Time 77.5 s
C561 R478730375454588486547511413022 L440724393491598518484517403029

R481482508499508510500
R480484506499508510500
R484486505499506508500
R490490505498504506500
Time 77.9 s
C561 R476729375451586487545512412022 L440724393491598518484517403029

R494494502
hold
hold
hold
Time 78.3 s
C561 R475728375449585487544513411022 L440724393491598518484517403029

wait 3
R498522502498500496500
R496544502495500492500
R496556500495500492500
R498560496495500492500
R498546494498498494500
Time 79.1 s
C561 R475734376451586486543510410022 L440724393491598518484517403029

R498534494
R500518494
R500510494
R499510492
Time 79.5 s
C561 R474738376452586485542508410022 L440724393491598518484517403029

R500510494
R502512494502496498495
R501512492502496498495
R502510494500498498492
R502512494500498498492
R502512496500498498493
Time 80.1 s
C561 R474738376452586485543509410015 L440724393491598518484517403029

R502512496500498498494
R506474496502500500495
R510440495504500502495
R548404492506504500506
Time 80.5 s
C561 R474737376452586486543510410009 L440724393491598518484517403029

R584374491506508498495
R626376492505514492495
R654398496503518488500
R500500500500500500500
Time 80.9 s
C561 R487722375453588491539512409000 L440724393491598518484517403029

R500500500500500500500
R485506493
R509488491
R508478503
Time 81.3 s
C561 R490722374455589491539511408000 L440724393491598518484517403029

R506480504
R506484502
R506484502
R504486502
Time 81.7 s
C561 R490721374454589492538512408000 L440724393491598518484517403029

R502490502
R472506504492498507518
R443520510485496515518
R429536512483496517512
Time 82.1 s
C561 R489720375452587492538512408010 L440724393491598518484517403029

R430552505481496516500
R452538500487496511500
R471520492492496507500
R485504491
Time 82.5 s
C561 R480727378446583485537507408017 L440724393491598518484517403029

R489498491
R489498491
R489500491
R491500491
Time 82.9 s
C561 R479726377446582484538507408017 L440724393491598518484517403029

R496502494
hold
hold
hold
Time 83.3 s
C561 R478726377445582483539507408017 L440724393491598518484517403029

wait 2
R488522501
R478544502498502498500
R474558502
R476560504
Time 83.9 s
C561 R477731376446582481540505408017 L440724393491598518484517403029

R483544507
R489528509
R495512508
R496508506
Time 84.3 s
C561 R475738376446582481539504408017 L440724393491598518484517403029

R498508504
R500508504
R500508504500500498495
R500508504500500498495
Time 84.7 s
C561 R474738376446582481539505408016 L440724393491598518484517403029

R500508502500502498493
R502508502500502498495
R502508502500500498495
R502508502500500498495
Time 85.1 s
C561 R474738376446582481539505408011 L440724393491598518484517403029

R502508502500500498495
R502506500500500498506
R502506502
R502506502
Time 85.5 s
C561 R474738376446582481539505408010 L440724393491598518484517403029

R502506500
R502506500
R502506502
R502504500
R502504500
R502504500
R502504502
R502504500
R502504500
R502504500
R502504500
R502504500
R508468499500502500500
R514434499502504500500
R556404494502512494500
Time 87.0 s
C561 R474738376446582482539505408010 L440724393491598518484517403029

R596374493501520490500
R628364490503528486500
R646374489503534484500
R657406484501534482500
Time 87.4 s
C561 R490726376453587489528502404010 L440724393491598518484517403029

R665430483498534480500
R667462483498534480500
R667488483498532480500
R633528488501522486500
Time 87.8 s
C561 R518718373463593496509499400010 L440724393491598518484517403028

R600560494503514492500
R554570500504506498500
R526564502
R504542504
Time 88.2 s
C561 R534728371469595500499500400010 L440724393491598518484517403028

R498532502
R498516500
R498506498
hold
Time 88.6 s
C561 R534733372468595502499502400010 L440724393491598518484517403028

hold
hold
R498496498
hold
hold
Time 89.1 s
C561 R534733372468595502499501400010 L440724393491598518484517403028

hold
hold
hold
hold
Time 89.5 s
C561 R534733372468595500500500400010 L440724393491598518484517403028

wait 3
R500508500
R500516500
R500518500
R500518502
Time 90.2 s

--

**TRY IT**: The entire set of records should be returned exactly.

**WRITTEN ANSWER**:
Time 77.5 s
C561 R478730375454588486547511413022 L440724393491598518484517403029

R481482508499508510500
R480484506499508510500
R484486505499506508500
R490490505498504506500
Time 77.9 s
C561 R476729375451586487545512412022 L440724393491598518484517403029

R494494502
hold
hold
hold
Time 78.3 s
C561 R475728375449585487544513411022 L440724393491598518484517403029

wait 3
R498522502498500496500
R496544502495500492500
R496556500495500492500
R498560496495500492500
R498546494498498494500
Time 79.1 s
C561 R475734376451586486543510410022 L440724393491598518484517403029

R498534494
R500518494
R500510494
R499510492
Time 79.5 s
C561 R474738376452586485542508410022 L440724393491598518484517403029

R500510494
R502512494502496498495
R501512492502496498495
R502510494500498498492
R502512494500498498492
R502512496500498498493
Time 80.1 s
C561 R474738376452586485543509410015 L440724393491598518484517403029

R502512496500498498494
R506474496502500500495
R510440495504500502495
R548404492506504500506
Time 80.5 s
C561 R474737376452586486543510410009 L440724393491598518484517403029

R584374491506508498495
R626376492505514492495
R654398496503518488500
R500500500500500500500
Time 80.9 s
C561 R487722375453588491539512409000 L440724393491598518484517403029

R500500500500500500500
R485506493
R509488491
R508478503
Time 81.3 s
C561 R490722374455589491539511408000 L440724393491598518484517403029

R506480504
R506484502
R506484502
R504486502
Time 81.7 s
C561 R490721374454589492538512408000 L440724393491598518484517403029

R502490502
R472506504492498507518
R443520510485496515518
R429536512483496517512
Time 82.1 s
C561 R489720375452587492538512408010 L440724393491598518484517403029

R430552505481496516500
R452538500487496511500
R471520492492496507500
R485504491
Time 82.5 s
C561 R480727378446583485537507408017 L440724393491598518484517403029

R489498491
R489498491
R489500491
R491500491
Time 82.9 s
C561 R479726377446582484538507408017 L440724393491598518484517403029

R496502494
hold
hold
hold
Time 83.3 s
C561 R478726377445582483539507408017 L440724393491598518484517403029

wait 2
R488522501
R478544502498502498500
R474558502
R476560504
Time 83.9 s
C561 R477731376446582481540505408017 L440724393491598518484517403029

R483544507
R489528509
R495512508
R496508506
Time 84.3 s
C561 R475738376446582481539504408017 L440724393491598518484517403029

R498508504
R500508504
R500508504500500498495
R500508504500500498495
Time 84.7 s
C561 R474738376446582481539505408016 L440724393491598518484517403029

R500508502500502498493
R502508502500502498495
R502508502500500498495
R502508502500500498495
Time 85.1 s
C561 R474738376446582481539505408011 L440724393491598518484517403029

R502508502500500498495
R502506500500500498506
R502506502
R502506502
Time 85.5 s
C561 R474738376446582481539505408010 L440724393491598518484517403029

R502506500
R502506500
R502506502
R502504500
R502504500
R502504500
R502504502
R502504500
R502504500
R502504500
R502504500
R502504500
R508468499500502500500
R514434499502504500500
R556404494502512494500
Time 87.0 s
C561 R474738376446582482539505408010 L440724393491598518484517403029

R596374493501520490500
R628364490503528486500
R646374489503534484500
R657406484501534482500
Time 87.4 s
C561 R490726376453587489528502404010 L440724393491598518484517403029

R665430483498534480500
R667462483498534480500
R667488483498532480500
R633528488501522486500
Time 87.8 s
C561 R518718373463593496509499400010 L440724393491598518484517403028

R600560494503514492500
R554570500504506498500
R526564502
R504542504
Time 88.2 s
C561 R534728371469595500499500400010 L440724393491598518484517403028

R498532502
R498516500
R498506498
hold
Time 88.6 s
C561 R534733372468595502499502400010 L440724393491598518484517403028

hold
hold
R498496498
hold
hold
Time 89.1 s
C561 R534733372468595502499501400010 L440724393491598518484517403028

hold
hold
hold
hold
Time 89.5 s
C561 R534733372468595500500500400010 L440724393491598518484517403028

wait 3
R500508500
R500516500
R500518500
R500518502
Time 90.2 s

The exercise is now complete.